Dari tempat rapat, Laura buru-buru menyewa ojek untuk kembali ke apartemen. Ia memiliki langganan ojek yang siap sedia mengantarnya menembus kemacetan Jakarta. "Ini baru sampai, jadi enggak sempat dandan. Maaf ya," kata Laura.
Kepiawaian merias ala model lantas dipertontonkannya. Tangannya gemulai membersihkan wajah, meratakan bedak, mempercantik mata, dan memoles lipstik ke bibir. Abrakadabra, wajah polos itu semakin memesona.
"Aku mirip kakek. Gelap kulitnya dan tinggi. Aku campuran Serang dan Pontianak. Papa dan mamaku Tionghoa, tetapi banyak yang bilang aku lebih kayak orang India," ujar Laura memulai perbincangan.
Pekerjaan 12 detik
Laura berkenalan dengan dunia model ketika mendapat beasiswa kuliah di Belanda. Ia lantas menjajal panggung modeling di Belanda, Rusia, Selandia Baru, Perancis, Italia, Jepang, dan negara lain di Asia.
Setelah lulus dan pulang ke Tanah Air, Laura telanjur jatuh cinta pada modeling. Ia bahkan rela menolak tawaran bekerja di bank serta melepas beasiswa S-2 yang sudah ada di tangan demi menekuni dunia model.
"Modeling enggak bisa nanti. Kesempatannya hanya sekarang. Aku enggak mau bangun di usia 40-an dan menyesali sesuatu yang tidak aku lakukan dulu," kata Laura.

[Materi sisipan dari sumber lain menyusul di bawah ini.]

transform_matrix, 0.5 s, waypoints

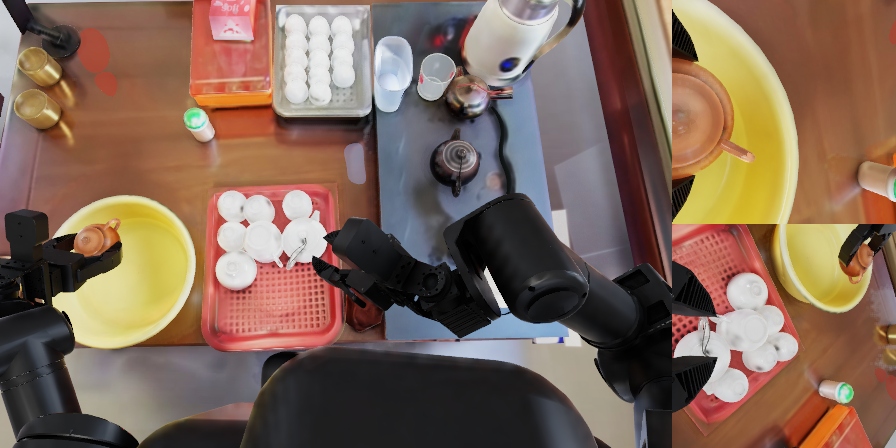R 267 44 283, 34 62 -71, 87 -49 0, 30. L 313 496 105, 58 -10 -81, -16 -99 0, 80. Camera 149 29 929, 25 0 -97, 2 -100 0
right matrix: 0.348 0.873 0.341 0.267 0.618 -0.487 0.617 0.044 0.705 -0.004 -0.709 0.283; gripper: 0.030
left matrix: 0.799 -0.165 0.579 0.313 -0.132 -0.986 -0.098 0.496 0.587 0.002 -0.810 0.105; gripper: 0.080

Pengorbanannya tak sia-sia. Laura kini dikenal sebagai salah satu model berbakat yang banyak dicari desainer kondang. Ia mampu memberi kesan elegan pada baju yang dikenakannya. Karakter Laura identik dengan karya yang elegan dan etnik. Rasa yang timbul ketika berjalan di runway yang membuat Laura ketagihan.
Laura merasa pekerjaan model serupa dengan artis film, hanya saja tanpa dialog. "Pas jalan pasti deg-degan. Ini pekerjaan 12 detik. Enggak bisa salah. Kamu cuma punya kesempatan satu kali," ujar Laura.
Selama 12 detik, seorang model menjadi jembatan penyampai pesan dari desainer. Setiap baju dan setiap panggung memiliki karakter masing-masing yang harus diselami. "Kami bertugas memberikan jiwa kepada koleksi. Harus menjadi orang lain dan menyembunyikan emosi," ujarnya.
Di catwalk, Laura harus tetap tersenyum ketika rambutnya tercerabut hiasan kepala yang berat. Kakinya pernah tak sengaja terjahit menjelang tampil. Laura harus menaklukkan ketakutannya pada panggung tinggi dan sepatu hak tinggi.
Modeling, bagi Laura, memang bukan sekadar batu loncatan atau hobi. Pekerjaan sebagai model harus dilakoni dengan serius agar hasilnya maksimal. Keseriusan itu bisa dilihat dari cara Laura menjalani profesinya.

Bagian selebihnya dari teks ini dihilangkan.